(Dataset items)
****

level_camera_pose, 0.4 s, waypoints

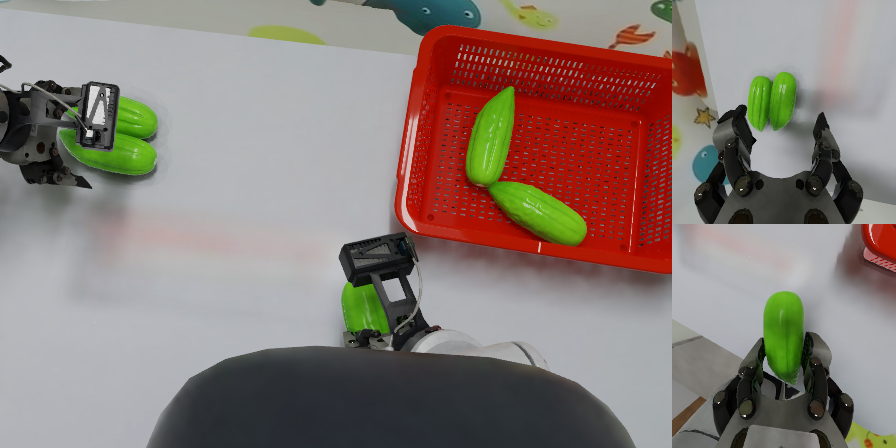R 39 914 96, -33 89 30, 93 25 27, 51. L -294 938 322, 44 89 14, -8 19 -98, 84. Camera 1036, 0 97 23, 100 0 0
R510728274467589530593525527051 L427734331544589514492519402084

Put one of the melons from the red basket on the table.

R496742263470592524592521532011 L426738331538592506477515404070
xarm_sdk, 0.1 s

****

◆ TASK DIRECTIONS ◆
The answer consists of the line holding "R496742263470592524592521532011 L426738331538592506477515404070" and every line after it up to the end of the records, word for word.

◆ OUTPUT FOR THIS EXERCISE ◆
R496742263470592524592521532011 L426738331538592506477515404070
xarm_sdk, 0.1 s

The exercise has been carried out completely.